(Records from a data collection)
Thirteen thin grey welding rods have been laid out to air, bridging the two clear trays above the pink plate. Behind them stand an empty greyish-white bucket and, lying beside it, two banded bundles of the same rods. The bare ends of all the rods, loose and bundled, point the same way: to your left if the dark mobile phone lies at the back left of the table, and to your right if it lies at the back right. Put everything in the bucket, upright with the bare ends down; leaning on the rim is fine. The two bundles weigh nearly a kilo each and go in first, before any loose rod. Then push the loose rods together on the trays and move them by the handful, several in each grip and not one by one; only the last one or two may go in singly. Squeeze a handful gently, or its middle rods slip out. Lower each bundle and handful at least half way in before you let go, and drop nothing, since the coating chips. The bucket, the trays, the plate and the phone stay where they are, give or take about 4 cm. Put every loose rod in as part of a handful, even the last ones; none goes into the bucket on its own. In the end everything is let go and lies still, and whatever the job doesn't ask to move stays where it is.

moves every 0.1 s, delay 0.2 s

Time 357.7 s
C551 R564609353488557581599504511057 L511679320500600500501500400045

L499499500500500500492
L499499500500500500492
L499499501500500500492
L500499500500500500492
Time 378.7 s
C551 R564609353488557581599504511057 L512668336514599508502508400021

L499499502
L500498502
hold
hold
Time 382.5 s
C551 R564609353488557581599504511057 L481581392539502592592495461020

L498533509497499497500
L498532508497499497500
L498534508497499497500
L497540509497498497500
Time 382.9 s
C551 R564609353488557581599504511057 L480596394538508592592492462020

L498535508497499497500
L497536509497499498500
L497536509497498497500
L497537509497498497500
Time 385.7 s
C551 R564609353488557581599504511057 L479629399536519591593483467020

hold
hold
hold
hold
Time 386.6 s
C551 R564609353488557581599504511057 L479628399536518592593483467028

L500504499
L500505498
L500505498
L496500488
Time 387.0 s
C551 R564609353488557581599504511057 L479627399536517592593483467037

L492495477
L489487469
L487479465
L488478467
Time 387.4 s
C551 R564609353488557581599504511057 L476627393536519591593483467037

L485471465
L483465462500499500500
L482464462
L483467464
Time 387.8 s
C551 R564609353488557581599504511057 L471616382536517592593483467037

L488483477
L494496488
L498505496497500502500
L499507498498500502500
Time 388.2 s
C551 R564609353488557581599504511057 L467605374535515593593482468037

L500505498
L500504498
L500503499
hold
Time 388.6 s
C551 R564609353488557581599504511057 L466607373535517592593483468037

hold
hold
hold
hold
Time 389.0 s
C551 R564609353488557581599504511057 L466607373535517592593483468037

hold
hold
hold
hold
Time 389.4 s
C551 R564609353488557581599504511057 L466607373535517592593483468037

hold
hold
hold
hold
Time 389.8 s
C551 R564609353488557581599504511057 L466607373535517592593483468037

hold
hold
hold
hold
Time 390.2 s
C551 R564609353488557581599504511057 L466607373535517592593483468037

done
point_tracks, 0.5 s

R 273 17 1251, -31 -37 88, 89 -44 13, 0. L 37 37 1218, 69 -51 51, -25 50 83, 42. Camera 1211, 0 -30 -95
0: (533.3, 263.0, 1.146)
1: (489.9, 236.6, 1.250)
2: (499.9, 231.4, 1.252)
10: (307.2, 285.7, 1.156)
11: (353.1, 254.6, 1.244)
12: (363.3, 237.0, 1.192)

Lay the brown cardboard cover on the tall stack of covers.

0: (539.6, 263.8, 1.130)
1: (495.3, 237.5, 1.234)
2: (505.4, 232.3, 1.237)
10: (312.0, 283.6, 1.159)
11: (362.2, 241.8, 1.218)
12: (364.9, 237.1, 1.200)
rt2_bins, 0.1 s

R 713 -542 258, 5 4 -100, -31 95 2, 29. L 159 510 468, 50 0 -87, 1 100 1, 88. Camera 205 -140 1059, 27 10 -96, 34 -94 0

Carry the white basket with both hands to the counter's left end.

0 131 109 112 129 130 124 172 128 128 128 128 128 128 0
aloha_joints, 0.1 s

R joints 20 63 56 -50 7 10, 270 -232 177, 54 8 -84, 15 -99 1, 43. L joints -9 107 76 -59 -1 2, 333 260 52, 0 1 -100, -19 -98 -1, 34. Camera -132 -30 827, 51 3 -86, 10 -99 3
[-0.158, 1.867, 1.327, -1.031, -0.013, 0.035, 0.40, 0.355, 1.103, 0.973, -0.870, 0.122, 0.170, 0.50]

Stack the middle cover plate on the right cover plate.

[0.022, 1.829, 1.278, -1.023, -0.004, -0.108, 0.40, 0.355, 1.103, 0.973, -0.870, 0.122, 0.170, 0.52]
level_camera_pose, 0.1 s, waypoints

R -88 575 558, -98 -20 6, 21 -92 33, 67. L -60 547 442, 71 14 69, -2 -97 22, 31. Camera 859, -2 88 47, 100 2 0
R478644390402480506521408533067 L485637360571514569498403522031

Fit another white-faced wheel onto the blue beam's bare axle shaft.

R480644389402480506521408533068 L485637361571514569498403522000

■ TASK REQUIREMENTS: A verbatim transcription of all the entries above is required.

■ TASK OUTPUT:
Thirteen thin grey welding rods have been laid out to air, bridging the two clear trays above the pink plate. Behind them stand an empty greyish-white bucket and, lying beside it, two banded bundles of the same rods. The bare ends of all the rods, loose and bundled, point the same way: to your left if the dark mobile phone lies at the back left of the table, and to your right if it lies at the back right. Put everything in the bucket, upright with the bare ends down; leaning on the rim is fine. The two bundles weigh nearly a kilo each and go in first, before any loose rod. Then push the loose rods together on the trays and move them by the handful, several in each grip and not one by one; only the last one or two may go in singly. Squeeze a handful gently, or its middle rods slip out. Lower each bundle and handful at least half way in before you let go, and drop nothing, since the coating chips. The bucket, the trays, the plate and the phone stay where they are, give or take about 4 cm. Put every loose rod in as part of a handful, even the last ones; none goes into the bucket on its own. In the end everything is let go and lies still, and whatever the job doesn't ask to move stays where it is.

moves every 0.1 s, delay 0.2 s

Time 357.7 s
C551 R564609353488557581599504511057 L511679320500600500501500400045

L499499500500500500492
L499499500500500500492
L499499501500500500492
L500499500500500500492
Time 378.7 s
C551 R564609353488557581599504511057 L512668336514599508502508400021

L499499502
L500498502
hold
hold
Time 382.5 s
C551 R564609353488557581599504511057 L481581392539502592592495461020

L498533509497499497500
L498532508497499497500
L498534508497499497500
L497540509497498497500
Time 382.9 s
C551 R564609353488557581599504511057 L480596394538508592592492462020

L498535508497499497500
L497536509497499498500
L497536509497498497500
L497537509497498497500
Time 385.7 s
C551 R564609353488557581599504511057 L479629399536519591593483467020

hold
hold
hold
hold
Time 386.6 s
C551 R564609353488557581599504511057 L479628399536518592593483467028

L500504499
L500505498
L500505498
L496500488
Time 387.0 s
C551 R564609353488557581599504511057 L479627399536517592593483467037

L492495477
L489487469
L487479465
L488478467
Time 387.4 s
C551 R564609353488557581599504511057 L476627393536519591593483467037

L485471465
L483465462500499500500
L482464462
L483467464
Time 387.8 s
C551 R564609353488557581599504511057 L471616382536517592593483467037

L488483477
L494496488
L498505496497500502500
L499507498498500502500
Time 388.2 s
C551 R564609353488557581599504511057 L467605374535515593593482468037

L500505498
L500504498
L500503499
hold
Time 388.6 s
C551 R564609353488557581599504511057 L466607373535517592593483468037

hold
hold
hold
hold
Time 389.0 s
C551 R564609353488557581599504511057 L466607373535517592593483468037

hold
hold
hold
hold
Time 389.4 s
C551 R564609353488557581599504511057 L466607373535517592593483468037

hold
hold
hold
hold
Time 389.8 s
C551 R564609353488557581599504511057 L466607373535517592593483468037

hold
hold
hold
hold
Time 390.2 s
C551 R564609353488557581599504511057 L466607373535517592593483468037

done
point_tracks, 0.5 s

R 273 17 1251, -31 -37 88, 89 -44 13, 0. L 37 37 1218, 69 -51 51, -25 50 83, 42. Camera 1211, 0 -30 -95
0: (533.3, 263.0, 1.146)
1: (489.9, 236.6, 1.250)
2: (499.9, 231.4, 1.252)
10: (307.2, 285.7, 1.156)
11: (353.1, 254.6, 1.244)
12: (363.3, 237.0, 1.192)

Lay the brown cardboard cover on the tall stack of covers.

0: (539.6, 263.8, 1.130)
1: (495.3, 237.5, 1.234)
2: (505.4, 232.3, 1.237)
10: (312.0, 283.6, 1.159)
11: (362.2, 241.8, 1.218)
12: (364.9, 237.1, 1.200)
rt2_bins, 0.1 s

R 713 -542 258, 5 4 -100, -31 95 2, 29. L 159 510 468, 50 0 -87, 1 100 1, 88. Camera 205 -140 1059, 27 10 -96, 34 -94 0

Carry the white basket with both hands to the counter's left end.

0 131 109 112 129 130 124 172 128 128 128 128 128 128 0
aloha_joints, 0.1 s

R joints 20 63 56 -50 7 10, 270 -232 177, 54 8 -84, 15 -99 1, 43. L joints -9 107 76 -59 -1 2, 333 260 52, 0 1 -100, -19 -98 -1, 34. Camera -132 -30 827, 51 3 -86, 10 -99 3
[-0.158, 1.867, 1.327, -1.031, -0.013, 0.035, 0.40, 0.355, 1.103, 0.973, -0.870, 0.122, 0.170, 0.50]

Stack the middle cover plate on the right cover plate.

[0.022, 1.829, 1.278, -1.023, -0.004, -0.108, 0.40, 0.355, 1.103, 0.973, -0.870, 0.122, 0.170, 0.52]
level_camera_pose, 0.1 s, waypoints

R -88 575 558, -98 -20 6, 21 -92 33, 67. L -60 547 442, 71 14 69, -2 -97 22, 31. Camera 859, -2 88 47, 100 2 0
R478644390402480506521408533067 L485637360571514569498403522031

Fit another white-faced wheel onto the blue beam's bare axle shaft.

R480644389402480506521408533068 L485637361571514569498403522000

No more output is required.